The details of the Jefferson Science Fellows' assignments at the Department of State will be decided during an orientation period in August, when all five fellows meet with the different regional bureaus and more topical divisions within the department. Last year's fellows are completing their assignments in such bureaus as the Bureau for Economic Growth, Agriculture, and Trade at the U.S. Agency for International Development; and the Bureau of Western Hemisphere Affairs, the Bureau of European and Eurasian Affairs, and the Bureau of Economic and Business Affairs at the State Department.

"I anticipate that my assignment will require a much broader expertise and that I will have to contact and rely on the broader scientific community, including my colleagues at UCI," said Prather. "As a fellow, I hope also to ensure that, when science provides a basis for decision, those decisions are based on sound science."

The Jefferson Science Fellowship program is administered by the National Academies and supported through a partnership between the MacArthur Foundation and the Carnegie Corp.; the science, technology and engineering academic community in the United States; professional scientific societies; and the State Department.
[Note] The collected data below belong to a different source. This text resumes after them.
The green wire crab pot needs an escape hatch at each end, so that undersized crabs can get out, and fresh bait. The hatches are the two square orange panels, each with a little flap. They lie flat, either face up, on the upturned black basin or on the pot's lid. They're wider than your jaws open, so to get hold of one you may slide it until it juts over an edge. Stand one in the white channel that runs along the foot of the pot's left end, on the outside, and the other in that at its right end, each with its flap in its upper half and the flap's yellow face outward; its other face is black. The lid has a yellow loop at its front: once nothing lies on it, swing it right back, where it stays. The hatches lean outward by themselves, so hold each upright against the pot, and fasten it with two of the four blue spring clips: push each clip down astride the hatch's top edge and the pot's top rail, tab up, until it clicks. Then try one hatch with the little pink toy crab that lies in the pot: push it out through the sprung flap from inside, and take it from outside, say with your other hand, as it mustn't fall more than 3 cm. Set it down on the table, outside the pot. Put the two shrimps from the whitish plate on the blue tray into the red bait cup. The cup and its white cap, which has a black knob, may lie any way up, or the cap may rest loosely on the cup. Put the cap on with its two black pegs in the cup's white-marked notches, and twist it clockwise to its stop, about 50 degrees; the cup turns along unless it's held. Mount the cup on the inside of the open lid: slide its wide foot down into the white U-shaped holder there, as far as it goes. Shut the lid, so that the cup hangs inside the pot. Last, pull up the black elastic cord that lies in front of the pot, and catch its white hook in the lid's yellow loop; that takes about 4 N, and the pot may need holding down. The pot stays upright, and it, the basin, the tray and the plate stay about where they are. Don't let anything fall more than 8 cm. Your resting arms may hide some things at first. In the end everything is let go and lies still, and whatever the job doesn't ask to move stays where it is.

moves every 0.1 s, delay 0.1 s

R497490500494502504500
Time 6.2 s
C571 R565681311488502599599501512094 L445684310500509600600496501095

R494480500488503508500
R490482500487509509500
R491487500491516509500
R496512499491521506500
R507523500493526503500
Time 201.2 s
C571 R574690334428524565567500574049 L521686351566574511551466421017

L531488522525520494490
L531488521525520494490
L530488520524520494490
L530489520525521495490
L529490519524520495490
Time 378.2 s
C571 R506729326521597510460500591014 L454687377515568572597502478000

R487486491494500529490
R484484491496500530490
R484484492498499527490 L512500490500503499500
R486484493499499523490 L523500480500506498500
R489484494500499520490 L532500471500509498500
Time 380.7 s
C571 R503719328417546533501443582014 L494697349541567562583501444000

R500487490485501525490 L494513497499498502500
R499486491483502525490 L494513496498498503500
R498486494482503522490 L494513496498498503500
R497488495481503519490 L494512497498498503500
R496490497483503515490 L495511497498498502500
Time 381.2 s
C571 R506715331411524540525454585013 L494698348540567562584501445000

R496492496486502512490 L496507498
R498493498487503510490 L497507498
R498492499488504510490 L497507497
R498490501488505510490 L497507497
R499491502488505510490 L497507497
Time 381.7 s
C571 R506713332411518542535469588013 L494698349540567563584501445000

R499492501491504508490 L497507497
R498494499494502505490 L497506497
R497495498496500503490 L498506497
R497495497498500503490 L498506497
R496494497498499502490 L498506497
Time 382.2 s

Fellows are U.S. citizens and tenured academic scientists and engineers from institutions of higher learning in the country.

Each fellow receives a $50,000 stipend from the MacArthur Foundation and Carnegie Corp. for living expenses, as well as funding for government travel. In addition, fellows continue receiving salaries and benefits from their home institutions. After the fellows return to their institutions, they remain available as consultants to the State Department for an additional five years.

Named after Thomas Jefferson, the fellowship program is only in its second year. Besides Prather, the other 2005-06 Jefferson Science Fellows are William Hammack, University of Illinois; James Harrington, Rutgers University; Alexander King, Purdue University; and Edward Samulski, University of North Carolina.